- IATA: none; ICAO: SMAN;

Summary
- Airport type: Public
- Operator: Luchtvaartdienst Suriname
- Serves: Benzdorp
- Elevation AMSL: 740 ft / 226 m
- Coordinates: 3°37′12″N 54°08′35″W﻿ / ﻿3.62000°N 54.14306°W

Map
- SMTA Location in Suriname

Runways
| Direction | Length |  | Surface |
| m | ft |
| 11/29 | 1,155 | 3,789 | Gravel |
- Sources: Bing Maps Antino Gold Project

= Lawa Antino Airstrip =

Airstrip in Suriname

Lawa Antino Airstrip is an airstrip serving the gold mining concessions near the town of Benzdorp in Suriname. The runway is 9 km southwest of the town.

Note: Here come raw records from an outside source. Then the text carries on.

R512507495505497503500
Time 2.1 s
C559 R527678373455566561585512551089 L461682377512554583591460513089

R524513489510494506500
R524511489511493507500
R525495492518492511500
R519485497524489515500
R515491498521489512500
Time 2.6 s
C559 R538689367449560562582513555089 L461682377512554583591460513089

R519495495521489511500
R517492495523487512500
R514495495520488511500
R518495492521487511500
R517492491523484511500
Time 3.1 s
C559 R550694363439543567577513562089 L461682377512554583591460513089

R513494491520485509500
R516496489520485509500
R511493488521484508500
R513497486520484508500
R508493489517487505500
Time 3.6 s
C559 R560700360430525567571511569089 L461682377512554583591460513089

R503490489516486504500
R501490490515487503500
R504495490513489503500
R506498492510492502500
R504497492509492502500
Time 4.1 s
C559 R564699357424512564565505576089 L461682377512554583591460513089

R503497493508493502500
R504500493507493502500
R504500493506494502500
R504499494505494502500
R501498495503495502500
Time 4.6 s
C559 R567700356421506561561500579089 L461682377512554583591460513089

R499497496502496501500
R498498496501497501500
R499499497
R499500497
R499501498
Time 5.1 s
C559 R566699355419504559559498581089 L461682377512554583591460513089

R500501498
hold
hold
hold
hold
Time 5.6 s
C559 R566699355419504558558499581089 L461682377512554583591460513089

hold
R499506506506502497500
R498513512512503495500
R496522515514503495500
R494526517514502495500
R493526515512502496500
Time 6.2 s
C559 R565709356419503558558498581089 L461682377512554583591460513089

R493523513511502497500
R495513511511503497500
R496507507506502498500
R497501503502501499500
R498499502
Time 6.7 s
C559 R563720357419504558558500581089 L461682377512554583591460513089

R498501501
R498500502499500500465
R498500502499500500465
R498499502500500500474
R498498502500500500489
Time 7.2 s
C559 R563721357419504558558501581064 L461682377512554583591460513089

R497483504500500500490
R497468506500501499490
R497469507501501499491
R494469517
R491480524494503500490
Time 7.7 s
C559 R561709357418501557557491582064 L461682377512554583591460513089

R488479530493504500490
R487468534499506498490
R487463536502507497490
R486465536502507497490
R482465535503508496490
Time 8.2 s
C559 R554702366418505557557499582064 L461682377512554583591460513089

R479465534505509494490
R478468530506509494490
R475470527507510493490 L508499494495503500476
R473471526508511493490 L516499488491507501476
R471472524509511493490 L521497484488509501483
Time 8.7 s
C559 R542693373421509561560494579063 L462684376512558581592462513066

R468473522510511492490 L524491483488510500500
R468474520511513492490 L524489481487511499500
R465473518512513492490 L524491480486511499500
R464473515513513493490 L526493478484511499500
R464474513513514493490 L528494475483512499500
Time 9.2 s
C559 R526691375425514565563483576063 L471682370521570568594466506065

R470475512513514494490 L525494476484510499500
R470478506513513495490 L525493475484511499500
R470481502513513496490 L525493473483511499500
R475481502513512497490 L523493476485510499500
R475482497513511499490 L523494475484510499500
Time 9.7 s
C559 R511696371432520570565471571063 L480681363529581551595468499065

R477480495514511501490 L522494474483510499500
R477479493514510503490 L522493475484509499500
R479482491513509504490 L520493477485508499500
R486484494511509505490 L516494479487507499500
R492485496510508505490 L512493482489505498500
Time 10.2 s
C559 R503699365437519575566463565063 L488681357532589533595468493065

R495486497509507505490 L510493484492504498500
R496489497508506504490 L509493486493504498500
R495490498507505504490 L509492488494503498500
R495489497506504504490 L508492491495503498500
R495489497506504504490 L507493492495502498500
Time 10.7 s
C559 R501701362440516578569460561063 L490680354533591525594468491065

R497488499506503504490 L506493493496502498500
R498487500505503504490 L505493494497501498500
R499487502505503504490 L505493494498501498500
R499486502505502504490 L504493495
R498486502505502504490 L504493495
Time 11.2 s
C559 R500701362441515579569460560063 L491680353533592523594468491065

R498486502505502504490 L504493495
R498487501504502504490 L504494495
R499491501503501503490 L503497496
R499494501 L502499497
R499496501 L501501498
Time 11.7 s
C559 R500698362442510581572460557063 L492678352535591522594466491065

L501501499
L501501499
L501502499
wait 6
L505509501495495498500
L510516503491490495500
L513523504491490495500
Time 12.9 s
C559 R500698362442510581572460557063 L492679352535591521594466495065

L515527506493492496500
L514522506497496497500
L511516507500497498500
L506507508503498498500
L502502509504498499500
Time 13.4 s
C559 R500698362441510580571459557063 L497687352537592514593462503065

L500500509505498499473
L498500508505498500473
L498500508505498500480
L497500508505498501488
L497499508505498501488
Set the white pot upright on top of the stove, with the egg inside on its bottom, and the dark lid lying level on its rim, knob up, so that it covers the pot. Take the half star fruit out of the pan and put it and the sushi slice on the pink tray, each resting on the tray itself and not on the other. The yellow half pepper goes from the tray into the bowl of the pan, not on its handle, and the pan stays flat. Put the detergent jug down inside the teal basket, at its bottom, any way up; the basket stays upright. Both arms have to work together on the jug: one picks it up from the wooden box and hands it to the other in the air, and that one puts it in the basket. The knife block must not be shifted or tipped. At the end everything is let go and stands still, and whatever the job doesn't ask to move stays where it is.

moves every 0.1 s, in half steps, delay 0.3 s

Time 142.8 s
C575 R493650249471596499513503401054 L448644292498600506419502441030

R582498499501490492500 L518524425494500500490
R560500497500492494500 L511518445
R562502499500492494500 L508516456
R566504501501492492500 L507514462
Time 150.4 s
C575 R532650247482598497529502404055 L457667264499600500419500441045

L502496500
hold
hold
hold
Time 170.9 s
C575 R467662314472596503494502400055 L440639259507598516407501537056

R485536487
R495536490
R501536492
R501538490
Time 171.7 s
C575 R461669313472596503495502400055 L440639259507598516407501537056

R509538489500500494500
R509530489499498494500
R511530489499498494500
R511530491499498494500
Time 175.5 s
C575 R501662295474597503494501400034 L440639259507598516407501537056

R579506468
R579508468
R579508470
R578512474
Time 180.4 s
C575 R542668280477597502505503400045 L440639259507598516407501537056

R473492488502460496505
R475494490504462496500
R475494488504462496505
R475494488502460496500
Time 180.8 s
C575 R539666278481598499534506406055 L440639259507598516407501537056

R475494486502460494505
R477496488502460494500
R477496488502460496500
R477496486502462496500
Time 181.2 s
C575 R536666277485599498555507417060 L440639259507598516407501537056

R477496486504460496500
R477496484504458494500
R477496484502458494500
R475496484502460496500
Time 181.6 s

== Charters and destinations ==
Charter airlines serving this airport are:

| Airlines | Destinations |
|---|---|
| Blue Wing Airlines | Charter: Paramaribo–Zorg en Hoop |
| Gum Air | Charter: Paramaribo–Zorg en Hoop |
| United Air Services | Charter: Paramaribo–Zorg en Hoop |
| Vortex Aviation Suriname | Charter: Paramaribo–Zorg en Hoop |

== Notable disasters ==
On April 3, 2008, an Antonov AN-28 airplane (PZ-TSO) operated by Blue Wing Airlines crashed upon landing at the Lawa Antino Airport near Benzdorp in which 19 people in total (2 crew, 17 passengers) were killed. The Lawa Antino airport is 5.6 mi west of Benzdorp.